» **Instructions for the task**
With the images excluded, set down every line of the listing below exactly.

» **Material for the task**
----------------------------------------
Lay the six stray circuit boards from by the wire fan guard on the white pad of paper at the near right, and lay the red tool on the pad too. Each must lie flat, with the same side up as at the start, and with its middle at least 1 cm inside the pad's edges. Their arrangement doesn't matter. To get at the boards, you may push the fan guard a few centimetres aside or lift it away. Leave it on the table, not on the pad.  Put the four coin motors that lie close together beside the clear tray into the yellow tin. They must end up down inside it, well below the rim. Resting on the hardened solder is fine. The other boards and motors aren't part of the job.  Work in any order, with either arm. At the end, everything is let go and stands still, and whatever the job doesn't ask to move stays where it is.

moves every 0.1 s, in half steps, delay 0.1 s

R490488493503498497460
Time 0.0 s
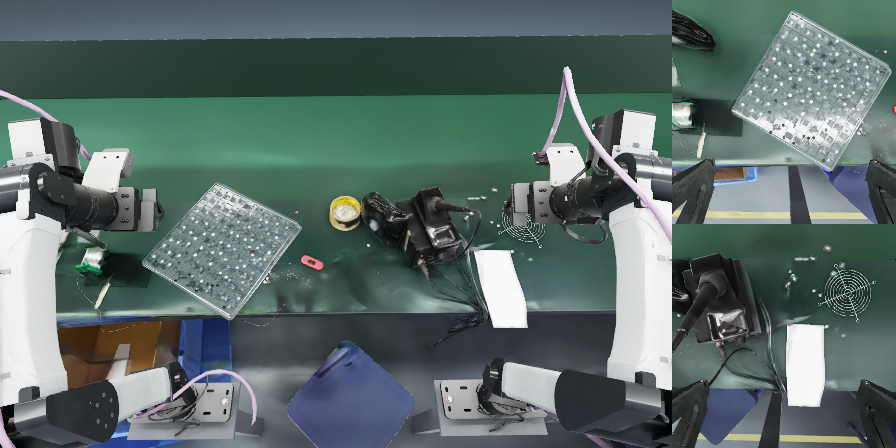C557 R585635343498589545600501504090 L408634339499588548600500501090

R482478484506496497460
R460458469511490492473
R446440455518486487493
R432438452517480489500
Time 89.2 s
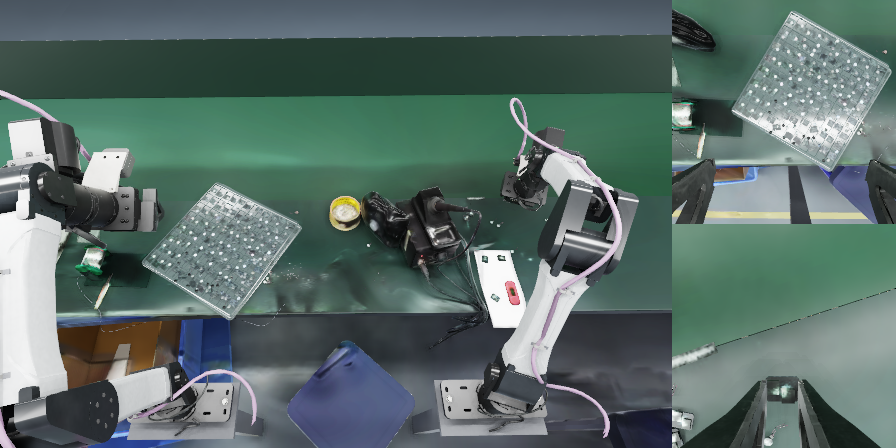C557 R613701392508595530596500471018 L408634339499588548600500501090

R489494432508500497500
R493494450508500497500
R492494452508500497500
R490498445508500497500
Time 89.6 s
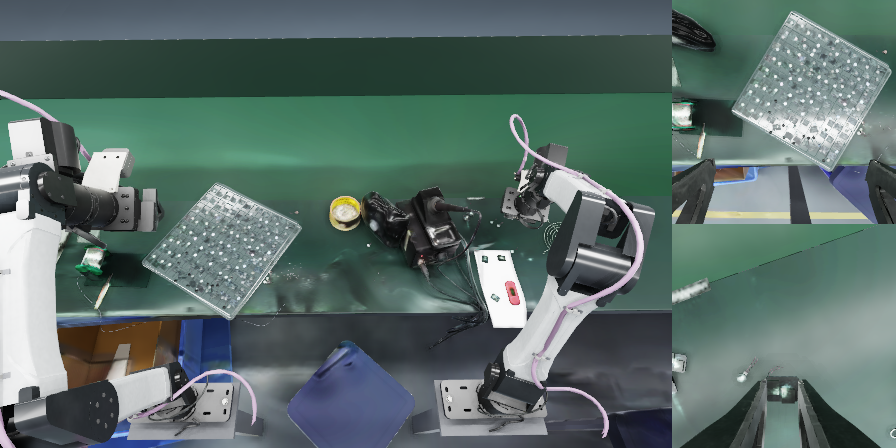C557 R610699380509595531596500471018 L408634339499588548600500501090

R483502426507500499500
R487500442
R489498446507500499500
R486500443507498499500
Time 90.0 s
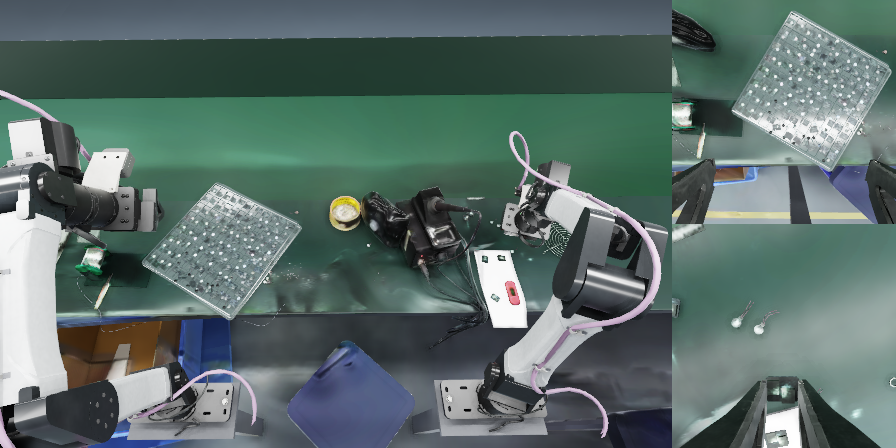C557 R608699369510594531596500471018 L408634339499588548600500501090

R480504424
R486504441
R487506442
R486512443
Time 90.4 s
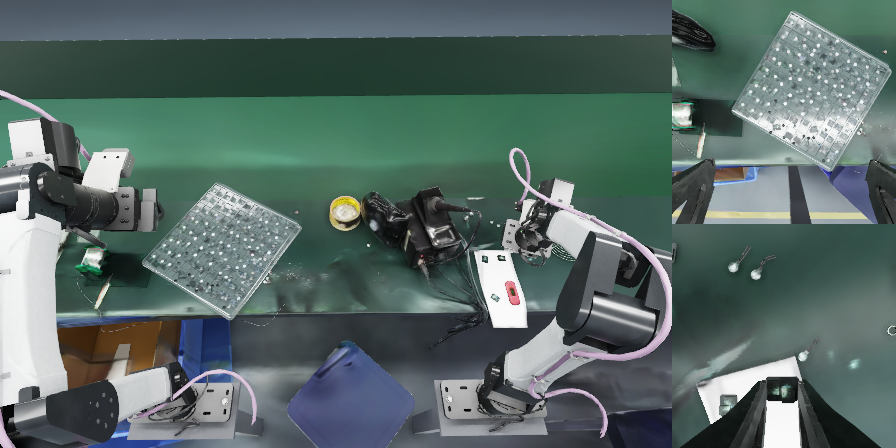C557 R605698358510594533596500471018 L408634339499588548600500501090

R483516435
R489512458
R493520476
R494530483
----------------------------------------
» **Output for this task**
Lay the six stray circuit boards from by the wire fan guard on the white pad of paper at the near right, and lay the red tool on the pad too. Each must lie flat, with the same side up as at the start, and with its middle at least 1 cm inside the pad's edges. Their arrangement doesn't matter. To get at the boards, you may push the fan guard a few centimetres aside or lift it away. Leave it on the table, not on the pad.  Put the four coin motors that lie close together beside the clear tray into the yellow tin. They must end up down inside it, well below the rim. Resting on the hardened solder is fine. The other boards and motors aren't part of the job.  Work in any order, with either arm. At the end, everything is let go and stands still, and whatever the job doesn't ask to move stays where it is.

moves every 0.1 s, in half steps, delay 0.1 s

R490488493503498497460
Time 0.0 s
C557 R585635343498589545600501504090 L408634339499588548600500501090

R482478484506496497460
R460458469511490492473
R446440455518486487493
R432438452517480489500
Time 89.2 s
C557 R613701392508595530596500471018 L408634339499588548600500501090

R489494432508500497500
R493494450508500497500
R492494452508500497500
R490498445508500497500
Time 89.6 s
C557 R610699380509595531596500471018 L408634339499588548600500501090

R483502426507500499500
R487500442
R489498446507500499500
R486500443507498499500
Time 90.0 s
C557 R608699369510594531596500471018 L408634339499588548600500501090

R480504424
R486504441
R487506442
R486512443
Time 90.4 s
C557 R605698358510594533596500471018 L408634339499588548600500501090

R483516435
R489512458
R493520476
R494530483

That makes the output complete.